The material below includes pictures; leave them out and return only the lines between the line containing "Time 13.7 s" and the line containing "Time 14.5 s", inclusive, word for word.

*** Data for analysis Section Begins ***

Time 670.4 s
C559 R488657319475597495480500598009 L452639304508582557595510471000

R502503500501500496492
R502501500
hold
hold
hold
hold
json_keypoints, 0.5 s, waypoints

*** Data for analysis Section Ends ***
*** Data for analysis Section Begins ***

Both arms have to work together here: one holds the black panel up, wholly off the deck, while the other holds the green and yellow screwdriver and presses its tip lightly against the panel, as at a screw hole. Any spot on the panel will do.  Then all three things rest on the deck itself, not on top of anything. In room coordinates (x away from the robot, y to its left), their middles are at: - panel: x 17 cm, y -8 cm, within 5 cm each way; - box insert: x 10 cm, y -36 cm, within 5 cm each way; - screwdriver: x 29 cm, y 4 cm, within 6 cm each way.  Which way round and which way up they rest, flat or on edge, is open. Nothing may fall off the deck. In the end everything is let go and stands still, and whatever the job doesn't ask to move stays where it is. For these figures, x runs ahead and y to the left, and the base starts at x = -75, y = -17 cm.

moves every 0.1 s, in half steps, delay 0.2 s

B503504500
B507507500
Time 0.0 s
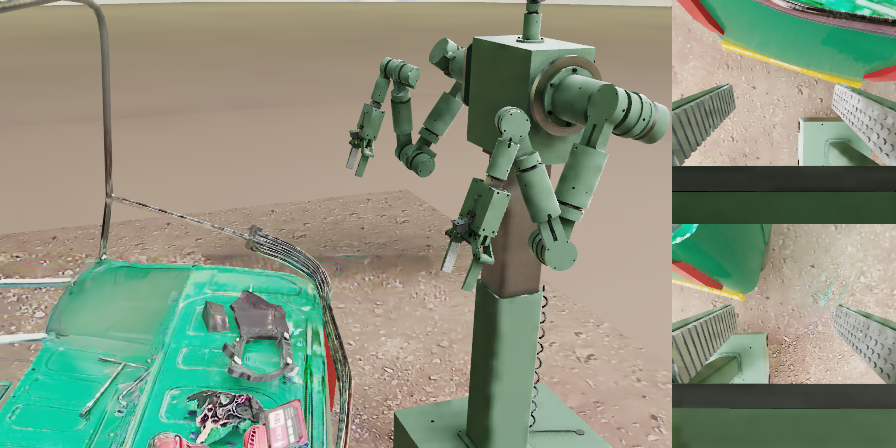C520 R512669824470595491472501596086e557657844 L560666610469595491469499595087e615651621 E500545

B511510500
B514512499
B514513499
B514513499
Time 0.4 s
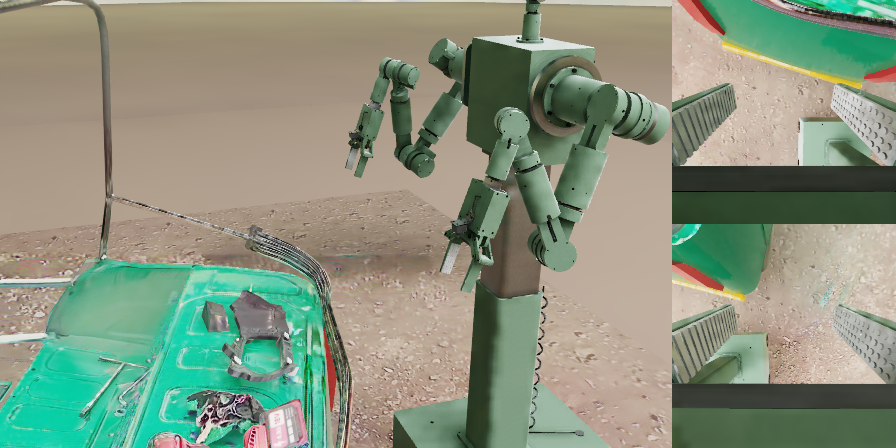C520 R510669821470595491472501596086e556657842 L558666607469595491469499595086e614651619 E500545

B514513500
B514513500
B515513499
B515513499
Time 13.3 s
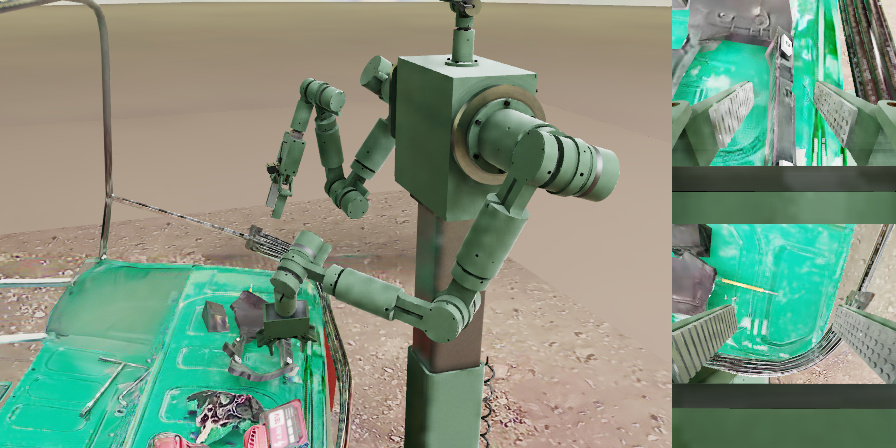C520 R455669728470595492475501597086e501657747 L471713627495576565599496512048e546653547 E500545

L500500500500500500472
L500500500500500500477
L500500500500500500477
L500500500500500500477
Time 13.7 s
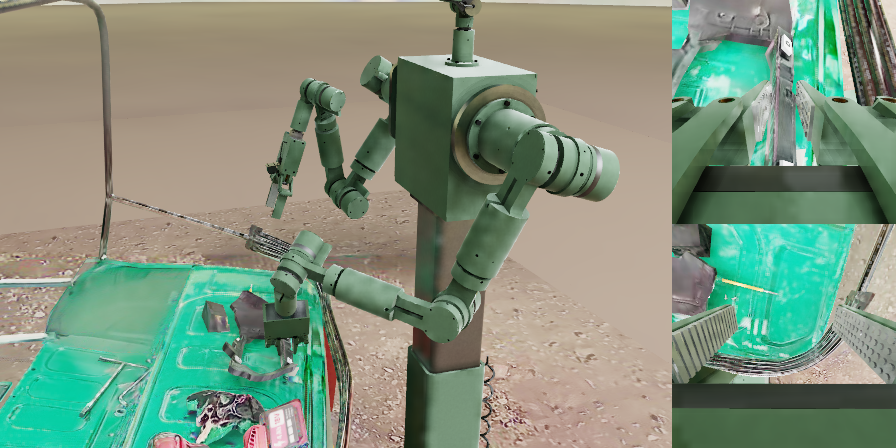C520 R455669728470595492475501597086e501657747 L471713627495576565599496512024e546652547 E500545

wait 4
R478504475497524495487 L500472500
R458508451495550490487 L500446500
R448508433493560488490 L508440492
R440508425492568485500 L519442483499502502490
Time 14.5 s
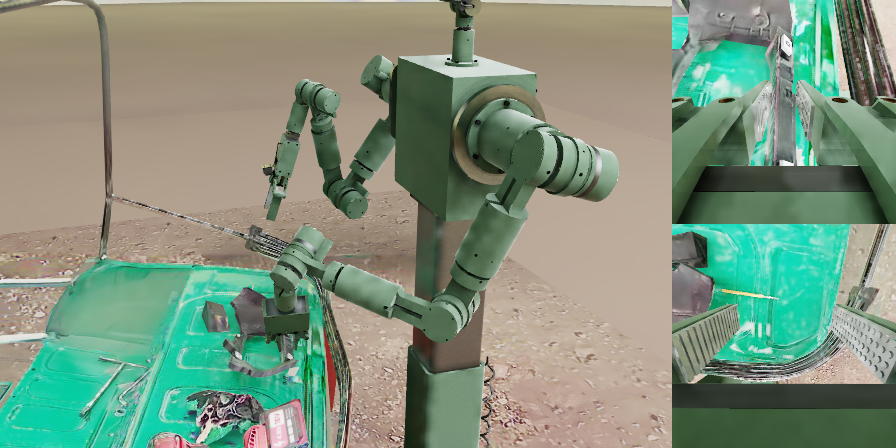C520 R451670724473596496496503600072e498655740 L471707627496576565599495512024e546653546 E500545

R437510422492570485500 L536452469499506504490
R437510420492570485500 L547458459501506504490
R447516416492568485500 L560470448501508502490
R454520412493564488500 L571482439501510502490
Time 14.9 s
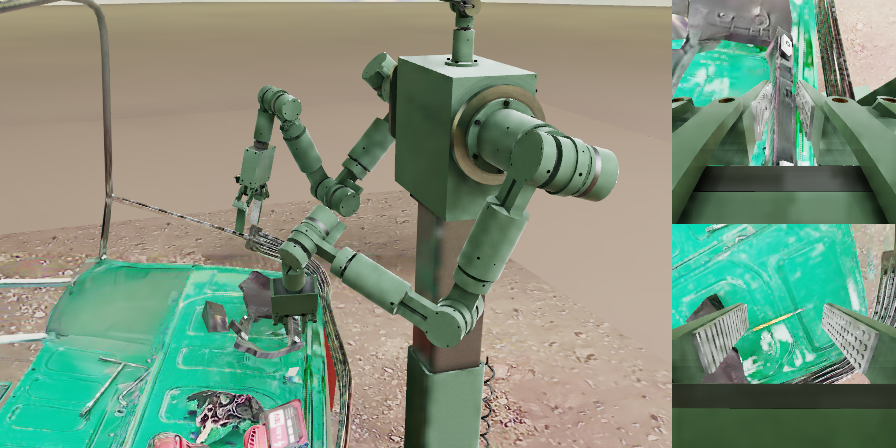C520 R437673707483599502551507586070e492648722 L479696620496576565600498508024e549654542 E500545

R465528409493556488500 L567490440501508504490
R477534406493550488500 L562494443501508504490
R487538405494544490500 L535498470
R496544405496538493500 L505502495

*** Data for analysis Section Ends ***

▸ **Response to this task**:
Time 13.7 s
C520 R455669728470595492475501597086e501657747 L471713627495576565599496512024e546652547 E500545

wait 4
R478504475497524495487 L500472500
R458508451495550490487 L500446500
R448508433493560488490 L508440492
R440508425492568485500 L519442483499502502490
Time 14.5 s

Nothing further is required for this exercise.